Der Tod von Oligodendrozyten und die Zerstörung der Myelinscheide, begleitet von Verlust von Neuronen und Axonen, sind typische pathologische Befunde bei Läsionen der grauen Substanz bei Personen, die an Multipler Sklerose (MS) leiden)1,2. Kortikale Läsionen lassen sich bisher in drei verschiedene Subtypen2 unterteilen: subpiale, intrakortikale und leukokarkale Läsionen. Im Vergleich zu Plaques der weißen Substanz zeichnen sich Infiltrate durch eine Dominanz von CD8+ T-Zellen aus, was auf eine möglicherweise entscheidende Rolle bei der Entzündung der grauen Substanz hindeutet3. Darüber hinaus finden sich oligoklonale Expansionen im Blut, in der Zerebrospinalflüssigkeit (CSF) und innerhalb entzündlicher Läsionen für CD8+ T-Zellen selbst4-6.

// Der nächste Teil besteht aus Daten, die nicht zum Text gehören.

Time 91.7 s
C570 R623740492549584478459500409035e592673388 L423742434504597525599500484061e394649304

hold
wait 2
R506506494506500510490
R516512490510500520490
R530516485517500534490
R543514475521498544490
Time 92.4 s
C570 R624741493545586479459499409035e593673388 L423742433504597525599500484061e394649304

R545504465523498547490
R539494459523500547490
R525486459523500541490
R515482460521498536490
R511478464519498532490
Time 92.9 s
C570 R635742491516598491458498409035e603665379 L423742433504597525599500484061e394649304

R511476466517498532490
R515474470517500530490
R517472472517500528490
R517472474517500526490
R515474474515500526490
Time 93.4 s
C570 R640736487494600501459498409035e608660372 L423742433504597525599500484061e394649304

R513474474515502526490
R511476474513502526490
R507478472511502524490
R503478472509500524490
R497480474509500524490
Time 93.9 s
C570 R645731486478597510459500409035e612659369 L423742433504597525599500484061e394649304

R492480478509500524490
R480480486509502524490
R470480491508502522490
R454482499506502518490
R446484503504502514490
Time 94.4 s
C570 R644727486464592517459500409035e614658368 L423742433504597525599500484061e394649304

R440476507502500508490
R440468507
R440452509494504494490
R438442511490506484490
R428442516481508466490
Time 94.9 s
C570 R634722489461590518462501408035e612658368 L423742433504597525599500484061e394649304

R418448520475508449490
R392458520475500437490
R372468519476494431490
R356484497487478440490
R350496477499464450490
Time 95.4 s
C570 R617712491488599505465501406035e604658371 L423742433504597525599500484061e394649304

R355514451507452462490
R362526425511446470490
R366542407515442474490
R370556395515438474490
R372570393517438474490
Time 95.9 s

Dementsprechend wird davon ausgegangen, dass CD8+ T-Zellen spezifisch für verschiedene Myelinproteine sein könnten7,8. In der Tat finden sich CD8+ T-Zellen in der Nähe von Oligodendrozyten und Myelinscheiden9,10, die eine MHC I-Expressionaufweisen 11 und daher für den Verlust der Myelinscheide verantwortlich sein könnten. Dieser Prozess wird oft zusammen mit ausgedehnten "kollateralen" neuronalen und axonalen Schäden in der grauen Substanz des Zentralnervensystems (ZNS) beobachtet1,2. Tatsächlich wird der direkte und indirekte Tod von Oligodendrozyten und Neuronen durch CD8+ T-Zellen über zwei verschiedene Mechanismen induziert: (i) Schwellung und Ruptur der Zellmembran aufgrund der Bildung zytotoxischer Granula nach der Freisetzung von Perforinen und Granzymen und (ii) Ligation zu den Fas-Rezeptoren oder Exposition von FasL auf ihrer Oberfläche8,12,13.
Verschiedene Arten von Tiermodellen werden etabliert, um den zugrundeliegenden Mechanismus der genannten Prozesse zu untersuchen. In dieser Hinsicht können geprimte CD8+ T-Zellen, die spezifisch für Autoantigene mit induzierter Expression in ZNS-Gliazellen sind, wie Oligodendrozyten oder Astrozyten, adoptiv übertragen werden, um anschließend den "kollateralen" neuronalen und axonalen Tod in der grauen Substanz zu analysieren14,15. Die Durchführung solcher in vivo Experimente ist eine große Hilfe, um einige pathophysiologische Aspekte der MS nachzuahmen, jedoch ist dieser Ansatz nicht geeignet, um den zugrunde liegenden Mechanismus und die Kinetik der axonalen Schädigung und der neuronalen Apoptose aufzuklären.
Um diese Einschränkungen zu überwinden, wurde ein ex vivo-Ansatz entwickelt, um die Mechanismen und den zeitlichen Verlauf des neuronalen Zelltods nach einem Oligondendrozyten-gerichteten CD8+ T-Zell-Angriff zu untersuchen. Da nur die Produktion von Oligodendrozyten und damit die Produktion von Myelinscheiden von Immunzellen angesteuert werden sollte, werden MHC-Klasse-I-beschränkte, Ovalbumin (OVA)-reaktive OT-I-T-Zellen verwendet16. Diese Zellen werden anschließend in Hirnschnitte übertragen, die von Mäusen gewonnen wurden, die selektiv OVA in Oligodendrozyten exprimieren (ODC-OVA-Mäuse)17.